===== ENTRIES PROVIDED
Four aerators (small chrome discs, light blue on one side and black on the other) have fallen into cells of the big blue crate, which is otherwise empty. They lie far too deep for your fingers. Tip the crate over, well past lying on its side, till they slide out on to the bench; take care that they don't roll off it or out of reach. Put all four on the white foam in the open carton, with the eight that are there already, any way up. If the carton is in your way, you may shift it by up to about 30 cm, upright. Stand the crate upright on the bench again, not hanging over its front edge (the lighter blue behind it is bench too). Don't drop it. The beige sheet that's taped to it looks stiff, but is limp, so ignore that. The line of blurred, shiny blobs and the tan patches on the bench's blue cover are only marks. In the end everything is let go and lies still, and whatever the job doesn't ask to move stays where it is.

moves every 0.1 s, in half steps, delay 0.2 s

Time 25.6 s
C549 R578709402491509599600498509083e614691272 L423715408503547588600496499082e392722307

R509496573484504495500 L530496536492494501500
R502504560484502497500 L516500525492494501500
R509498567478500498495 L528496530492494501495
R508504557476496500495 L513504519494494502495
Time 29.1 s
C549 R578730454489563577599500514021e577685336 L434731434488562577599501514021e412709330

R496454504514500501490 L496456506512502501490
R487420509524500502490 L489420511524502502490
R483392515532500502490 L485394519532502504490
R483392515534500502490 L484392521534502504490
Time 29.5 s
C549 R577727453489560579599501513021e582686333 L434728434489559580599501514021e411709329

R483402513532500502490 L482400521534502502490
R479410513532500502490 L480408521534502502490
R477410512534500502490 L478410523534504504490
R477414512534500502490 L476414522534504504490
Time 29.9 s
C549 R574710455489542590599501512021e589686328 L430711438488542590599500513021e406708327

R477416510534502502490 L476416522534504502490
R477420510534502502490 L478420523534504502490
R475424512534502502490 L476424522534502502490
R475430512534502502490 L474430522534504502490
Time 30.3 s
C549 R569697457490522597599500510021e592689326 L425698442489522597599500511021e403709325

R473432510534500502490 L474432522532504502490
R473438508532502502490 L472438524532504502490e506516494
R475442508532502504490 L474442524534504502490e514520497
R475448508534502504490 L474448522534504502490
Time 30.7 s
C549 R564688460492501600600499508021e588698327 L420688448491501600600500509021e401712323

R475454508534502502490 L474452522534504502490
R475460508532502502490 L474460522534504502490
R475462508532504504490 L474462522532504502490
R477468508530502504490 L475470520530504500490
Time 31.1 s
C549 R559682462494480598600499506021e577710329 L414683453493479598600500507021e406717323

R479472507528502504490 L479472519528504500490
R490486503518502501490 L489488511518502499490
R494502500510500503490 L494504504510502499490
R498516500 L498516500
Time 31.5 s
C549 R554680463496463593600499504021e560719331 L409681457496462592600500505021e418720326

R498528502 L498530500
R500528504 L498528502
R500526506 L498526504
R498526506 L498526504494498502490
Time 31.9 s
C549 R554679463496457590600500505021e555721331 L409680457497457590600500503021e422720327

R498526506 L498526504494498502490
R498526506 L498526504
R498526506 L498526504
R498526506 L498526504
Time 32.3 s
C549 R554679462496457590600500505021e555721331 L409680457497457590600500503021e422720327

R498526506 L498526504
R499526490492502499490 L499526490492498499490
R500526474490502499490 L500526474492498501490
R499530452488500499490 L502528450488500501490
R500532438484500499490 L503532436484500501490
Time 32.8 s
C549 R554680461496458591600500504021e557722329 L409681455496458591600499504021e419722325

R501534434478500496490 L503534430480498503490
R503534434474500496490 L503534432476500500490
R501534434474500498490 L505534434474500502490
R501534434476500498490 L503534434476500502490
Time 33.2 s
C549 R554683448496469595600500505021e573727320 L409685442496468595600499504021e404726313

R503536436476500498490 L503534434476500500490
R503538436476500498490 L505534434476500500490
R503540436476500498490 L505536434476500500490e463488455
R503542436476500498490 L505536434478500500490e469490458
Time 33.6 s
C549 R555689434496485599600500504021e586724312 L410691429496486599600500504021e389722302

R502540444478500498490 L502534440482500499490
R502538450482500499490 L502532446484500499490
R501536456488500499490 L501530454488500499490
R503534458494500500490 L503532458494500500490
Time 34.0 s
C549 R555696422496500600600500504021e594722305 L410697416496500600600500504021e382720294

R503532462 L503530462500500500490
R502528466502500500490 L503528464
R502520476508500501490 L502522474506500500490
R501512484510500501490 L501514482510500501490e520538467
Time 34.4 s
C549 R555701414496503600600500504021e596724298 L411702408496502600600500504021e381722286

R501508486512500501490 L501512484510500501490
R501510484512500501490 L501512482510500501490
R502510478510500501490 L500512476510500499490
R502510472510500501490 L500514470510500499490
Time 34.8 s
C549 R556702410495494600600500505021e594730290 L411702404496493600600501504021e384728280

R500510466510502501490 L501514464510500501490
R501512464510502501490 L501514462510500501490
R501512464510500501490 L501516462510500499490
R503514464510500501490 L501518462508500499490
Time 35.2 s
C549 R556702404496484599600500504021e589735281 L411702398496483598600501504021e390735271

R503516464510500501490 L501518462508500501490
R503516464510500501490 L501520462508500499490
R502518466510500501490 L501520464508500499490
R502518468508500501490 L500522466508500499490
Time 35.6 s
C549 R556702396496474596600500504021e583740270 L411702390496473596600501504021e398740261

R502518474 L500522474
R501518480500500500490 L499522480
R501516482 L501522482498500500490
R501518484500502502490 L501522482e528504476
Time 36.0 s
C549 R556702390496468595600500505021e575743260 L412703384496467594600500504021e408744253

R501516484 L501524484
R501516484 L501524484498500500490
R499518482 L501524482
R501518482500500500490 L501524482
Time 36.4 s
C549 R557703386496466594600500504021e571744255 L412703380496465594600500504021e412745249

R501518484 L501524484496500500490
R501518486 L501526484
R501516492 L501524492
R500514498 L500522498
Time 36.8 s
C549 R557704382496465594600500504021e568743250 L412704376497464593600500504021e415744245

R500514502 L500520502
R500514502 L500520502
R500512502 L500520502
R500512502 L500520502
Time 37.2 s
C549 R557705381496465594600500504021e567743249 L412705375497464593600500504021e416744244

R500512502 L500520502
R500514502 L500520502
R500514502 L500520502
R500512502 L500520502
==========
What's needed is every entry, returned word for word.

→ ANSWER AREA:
Four aerators (small chrome discs, light blue on one side and black on the other) have fallen into cells of the big blue crate, which is otherwise empty. They lie far too deep for your fingers. Tip the crate over, well past lying on its side, till they slide out on to the bench; take care that they don't roll off it or out of reach. Put all four on the white foam in the open carton, with the eight that are there already, any way up. If the carton is in your way, you may shift it by up to about 30 cm, upright. Stand the crate upright on the bench again, not hanging over its front edge (the lighter blue behind it is bench too). Don't drop it. The beige sheet that's taped to it looks stiff, but is limp, so ignore that. The line of blurred, shiny blobs and the tan patches on the bench's blue cover are only marks. In the end everything is let go and lies still, and whatever the job doesn't ask to move stays where it is.

moves every 0.1 s, in half steps, delay 0.2 s

Time 25.6 s
C549 R578709402491509599600498509083e614691272 L423715408503547588600496499082e392722307

R509496573484504495500 L530496536492494501500
R502504560484502497500 L516500525492494501500
R509498567478500498495 L528496530492494501495
R508504557476496500495 L513504519494494502495
Time 29.1 s
C549 R578730454489563577599500514021e577685336 L434731434488562577599501514021e412709330

R496454504514500501490 L496456506512502501490
R487420509524500502490 L489420511524502502490
R483392515532500502490 L485394519532502504490
R483392515534500502490 L484392521534502504490
Time 29.5 s
C549 R577727453489560579599501513021e582686333 L434728434489559580599501514021e411709329

R483402513532500502490 L482400521534502502490
R479410513532500502490 L480408521534502502490
R477410512534500502490 L478410523534504504490
R477414512534500502490 L476414522534504504490
Time 29.9 s
C549 R574710455489542590599501512021e589686328 L430711438488542590599500513021e406708327

R477416510534502502490 L476416522534504502490
R477420510534502502490 L478420523534504502490
R475424512534502502490 L476424522534502502490
R475430512534502502490 L474430522534504502490
Time 30.3 s
C549 R569697457490522597599500510021e592689326 L425698442489522597599500511021e403709325

R473432510534500502490 L474432522532504502490
R473438508532502502490 L472438524532504502490e506516494
R475442508532502504490 L474442524534504502490e514520497
R475448508534502504490 L474448522534504502490
Time 30.7 s
C549 R564688460492501600600499508021e588698327 L420688448491501600600500509021e401712323

R475454508534502502490 L474452522534504502490
R475460508532502502490 L474460522534504502490
R475462508532504504490 L474462522532504502490
R477468508530502504490 L475470520530504500490
Time 31.1 s
C549 R559682462494480598600499506021e577710329 L414683453493479598600500507021e406717323

R479472507528502504490 L479472519528504500490
R490486503518502501490 L489488511518502499490
R494502500510500503490 L494504504510502499490
R498516500 L498516500
Time 31.5 s
C549 R554680463496463593600499504021e560719331 L409681457496462592600500505021e418720326

R498528502 L498530500
R500528504 L498528502
R500526506 L498526504
R498526506 L498526504494498502490
Time 31.9 s
C549 R554679463496457590600500505021e555721331 L409680457497457590600500503021e422720327

R498526506 L498526504494498502490
R498526506 L498526504
R498526506 L498526504
R498526506 L498526504
Time 32.3 s
C549 R554679462496457590600500505021e555721331 L409680457497457590600500503021e422720327

R498526506 L498526504
R499526490492502499490 L499526490492498499490
R500526474490502499490 L500526474492498501490
R499530452488500499490 L502528450488500501490
R500532438484500499490 L503532436484500501490
Time 32.8 s
C549 R554680461496458591600500504021e557722329 L409681455496458591600499504021e419722325

R501534434478500496490 L503534430480498503490
R503534434474500496490 L503534432476500500490
R501534434474500498490 L505534434474500502490
R501534434476500498490 L503534434476500502490
Time 33.2 s
C549 R554683448496469595600500505021e573727320 L409685442496468595600499504021e404726313

R503536436476500498490 L503534434476500500490
R503538436476500498490 L505534434476500500490
R503540436476500498490 L505536434476500500490e463488455
R503542436476500498490 L505536434478500500490e469490458
Time 33.6 s
C549 R555689434496485599600500504021e586724312 L410691429496486599600500504021e389722302

R502540444478500498490 L502534440482500499490
R502538450482500499490 L502532446484500499490
R501536456488500499490 L501530454488500499490
R503534458494500500490 L503532458494500500490
Time 34.0 s
C549 R555696422496500600600500504021e594722305 L410697416496500600600500504021e382720294

R503532462 L503530462500500500490
R502528466502500500490 L503528464
R502520476508500501490 L502522474506500500490
R501512484510500501490 L501514482510500501490e520538467
Time 34.4 s
C549 R555701414496503600600500504021e596724298 L411702408496502600600500504021e381722286

R501508486512500501490 L501512484510500501490
R501510484512500501490 L501512482510500501490
R502510478510500501490 L500512476510500499490
R502510472510500501490 L500514470510500499490
Time 34.8 s
C549 R556702410495494600600500505021e594730290 L411702404496493600600501504021e384728280

R500510466510502501490 L501514464510500501490
R501512464510502501490 L501514462510500501490
R501512464510500501490 L501516462510500499490
R503514464510500501490 L501518462508500499490
Time 35.2 s
C549 R556702404496484599600500504021e589735281 L411702398496483598600501504021e390735271

R503516464510500501490 L501518462508500501490
R503516464510500501490 L501520462508500499490
R502518466510500501490 L501520464508500499490
R502518468508500501490 L500522466508500499490
Time 35.6 s
C549 R556702396496474596600500504021e583740270 L411702390496473596600501504021e398740261

R502518474 L500522474
R501518480500500500490 L499522480
R501516482 L501522482498500500490
R501518484500502502490 L501522482e528504476
Time 36.0 s
C549 R556702390496468595600500505021e575743260 L412703384496467594600500504021e408744253

R501516484 L501524484
R501516484 L501524484498500500490
R499518482 L501524482
R501518482500500500490 L501524482
Time 36.4 s
C549 R557703386496466594600500504021e571744255 L412703380496465594600500504021e412745249

R501518484 L501524484496500500490
R501518486 L501526484
R501516492 L501524492
R500514498 L500522498
Time 36.8 s
C549 R557704382496465594600500504021e568743250 L412704376497464593600500504021e415744245

R500514502 L500520502
R500514502 L500520502
R500512502 L500520502
R500512502 L500520502
Time 37.2 s
C549 R557705381496465594600500504021e567743249 L412705375497464593600500504021e416744244

R500512502 L500520502
R500514502 L500520502
R500514502 L500520502
R500512502 L500520502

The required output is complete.